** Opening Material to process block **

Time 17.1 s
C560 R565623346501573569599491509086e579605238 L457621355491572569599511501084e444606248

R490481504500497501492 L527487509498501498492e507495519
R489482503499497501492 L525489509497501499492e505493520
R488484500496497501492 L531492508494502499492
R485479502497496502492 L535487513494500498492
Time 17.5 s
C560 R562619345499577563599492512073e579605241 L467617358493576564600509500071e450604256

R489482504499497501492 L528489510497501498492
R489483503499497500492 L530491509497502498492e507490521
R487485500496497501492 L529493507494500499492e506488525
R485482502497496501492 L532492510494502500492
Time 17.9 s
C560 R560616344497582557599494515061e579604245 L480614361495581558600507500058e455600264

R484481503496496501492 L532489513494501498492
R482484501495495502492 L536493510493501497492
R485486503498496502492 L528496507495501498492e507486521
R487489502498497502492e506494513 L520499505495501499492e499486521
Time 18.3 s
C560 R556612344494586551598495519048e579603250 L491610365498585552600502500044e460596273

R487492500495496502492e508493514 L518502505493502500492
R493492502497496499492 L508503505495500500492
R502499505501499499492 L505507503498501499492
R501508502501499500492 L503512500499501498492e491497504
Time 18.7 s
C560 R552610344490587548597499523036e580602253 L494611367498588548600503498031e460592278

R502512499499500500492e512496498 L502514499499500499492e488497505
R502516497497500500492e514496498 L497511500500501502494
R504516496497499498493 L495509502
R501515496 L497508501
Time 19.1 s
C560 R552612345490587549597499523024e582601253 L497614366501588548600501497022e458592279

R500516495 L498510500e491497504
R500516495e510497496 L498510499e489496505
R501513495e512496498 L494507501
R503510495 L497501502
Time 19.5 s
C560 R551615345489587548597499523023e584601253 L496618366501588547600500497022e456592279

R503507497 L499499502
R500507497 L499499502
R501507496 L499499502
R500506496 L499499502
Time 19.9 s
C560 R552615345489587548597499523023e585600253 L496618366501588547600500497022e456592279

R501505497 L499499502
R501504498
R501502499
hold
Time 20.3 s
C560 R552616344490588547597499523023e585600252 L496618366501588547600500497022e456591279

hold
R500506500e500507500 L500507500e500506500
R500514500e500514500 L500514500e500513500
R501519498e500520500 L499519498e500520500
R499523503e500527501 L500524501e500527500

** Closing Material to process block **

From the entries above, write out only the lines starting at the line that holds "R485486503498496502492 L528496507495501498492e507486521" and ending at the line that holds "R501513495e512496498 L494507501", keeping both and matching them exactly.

R485486503498496502492 L528496507495501498492e507486521
R487489502498497502492e506494513 L520499505495501499492e499486521
Time 18.3 s
C560 R556612344494586551598495519048e579603250 L491610365498585552600502500044e460596273

R487492500495496502492e508493514 L518502505493502500492
R493492502497496499492 L508503505495500500492
R502499505501499499492 L505507503498501499492
R501508502501499500492 L503512500499501498492e491497504
Time 18.7 s
C560 R552610344490587548597499523036e580602253 L494611367498588548600503498031e460592278

R502512499499500500492e512496498 L502514499499500499492e488497505
R502516497497500500492e514496498 L497511500500501502494
R504516496497499498493 L495509502
R501515496 L497508501
Time 19.1 s
C560 R552612345490587549597499523024e582601253 L497614366501588548600501497022e458592279

R500516495 L498510500e491497504
R500516495e510497496 L498510499e489496505
R501513495e512496498 L494507501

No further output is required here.